Always a voracious and wide reader, immediately post-Helena the only books he could manage were literary takes on loss and grieving. He turned to accounts by Joan Didion and Julian Barnes on losing long-term partners, and to A Grief Observed by C.S. Lewis. These were front of mind as he walked Sydney's dark streets while composing poignant letters to his dead wife in his head.
Motivations for Writing
"My motivation was to not lose images of Helena," Carr explains. "There is a slight panic in the bereaved condition that the image of the lost one will fade. C.S. Lewis likens that to seeing a photograph on the floor and having snow fall upon it. I wanted to capture stories like Helena coming to school in Australia and her upbringing in that beautiful corner of Malaysia before they faded in my memory."

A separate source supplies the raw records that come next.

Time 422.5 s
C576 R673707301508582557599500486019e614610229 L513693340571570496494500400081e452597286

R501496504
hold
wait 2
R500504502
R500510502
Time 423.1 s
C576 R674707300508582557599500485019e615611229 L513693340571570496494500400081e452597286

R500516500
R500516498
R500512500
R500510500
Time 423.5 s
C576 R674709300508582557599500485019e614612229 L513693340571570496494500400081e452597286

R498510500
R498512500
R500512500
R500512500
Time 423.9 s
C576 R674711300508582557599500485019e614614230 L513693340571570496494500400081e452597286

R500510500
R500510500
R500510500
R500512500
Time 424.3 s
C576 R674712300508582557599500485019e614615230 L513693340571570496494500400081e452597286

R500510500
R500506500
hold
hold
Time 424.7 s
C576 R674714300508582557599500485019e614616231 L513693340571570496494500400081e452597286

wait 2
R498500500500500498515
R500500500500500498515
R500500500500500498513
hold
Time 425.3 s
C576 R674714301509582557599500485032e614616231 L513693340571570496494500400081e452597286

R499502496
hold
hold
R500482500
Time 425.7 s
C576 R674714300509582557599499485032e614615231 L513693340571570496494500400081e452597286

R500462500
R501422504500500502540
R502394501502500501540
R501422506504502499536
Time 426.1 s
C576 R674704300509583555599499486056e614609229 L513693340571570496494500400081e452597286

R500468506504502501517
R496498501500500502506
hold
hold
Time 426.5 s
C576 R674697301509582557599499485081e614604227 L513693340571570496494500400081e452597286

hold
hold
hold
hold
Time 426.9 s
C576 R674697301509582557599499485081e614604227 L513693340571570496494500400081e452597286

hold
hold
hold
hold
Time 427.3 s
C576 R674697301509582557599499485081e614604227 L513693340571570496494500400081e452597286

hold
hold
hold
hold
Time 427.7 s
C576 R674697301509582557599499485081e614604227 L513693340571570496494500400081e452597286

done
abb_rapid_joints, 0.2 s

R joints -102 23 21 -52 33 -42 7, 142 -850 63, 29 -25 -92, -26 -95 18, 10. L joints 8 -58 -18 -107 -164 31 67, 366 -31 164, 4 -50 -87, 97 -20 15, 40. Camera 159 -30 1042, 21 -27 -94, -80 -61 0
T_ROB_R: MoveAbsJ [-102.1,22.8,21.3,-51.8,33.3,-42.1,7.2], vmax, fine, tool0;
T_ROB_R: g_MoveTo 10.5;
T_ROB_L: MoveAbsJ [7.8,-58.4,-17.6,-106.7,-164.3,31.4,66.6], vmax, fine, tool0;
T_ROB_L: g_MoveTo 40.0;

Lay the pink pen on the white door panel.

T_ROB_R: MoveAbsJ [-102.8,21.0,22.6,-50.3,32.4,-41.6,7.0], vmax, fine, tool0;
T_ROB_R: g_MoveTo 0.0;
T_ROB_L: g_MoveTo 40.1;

"The other motivation is to be of help for someone who suddenly unexpectedly loses their life partner and is thinking what the hell is this? How bad does it get? How does it end? If they read about someone they know of as a public figure saying I was slightly cracked ... that perhaps would be helpful. It would've been helpful to me."
From Personal Grief to Political Commentary
As our walk concludes, Carr's contemplative tone shifts when discussing political matters close to his heart. Asked about recent visits by Israeli officials, he states: "The challenge is what our attitude should be to a state operating blatantly outside international law ... At what point do we acknowledge that this country is doing things that are unconscionable to Australian opinion and unconscionable to so much that is in Jewish thought and Jewish history."
Carr has been a vocal critic of recent American foreign policy, warning Australia can no longer rely on the US-Australia alliance as it long has and urging the Albanese government to rethink the Aukus submarine deal. "We should be looking at the spectrum of possibilities, given that America has announced that just about everything about the postwar settlement is now finished. America is now repudiating the idea of a rules-based order. I had never in my wildest imaginings thought anything like this could possibly happen."
He heads back into the sweltering heat and up the path towards his office near state parliament, walking and thinking, continuing his journey through grief while sharing his story with others facing similar loss. Bring Back Yesterday by Bob Carr is available now through Allen & Unwin.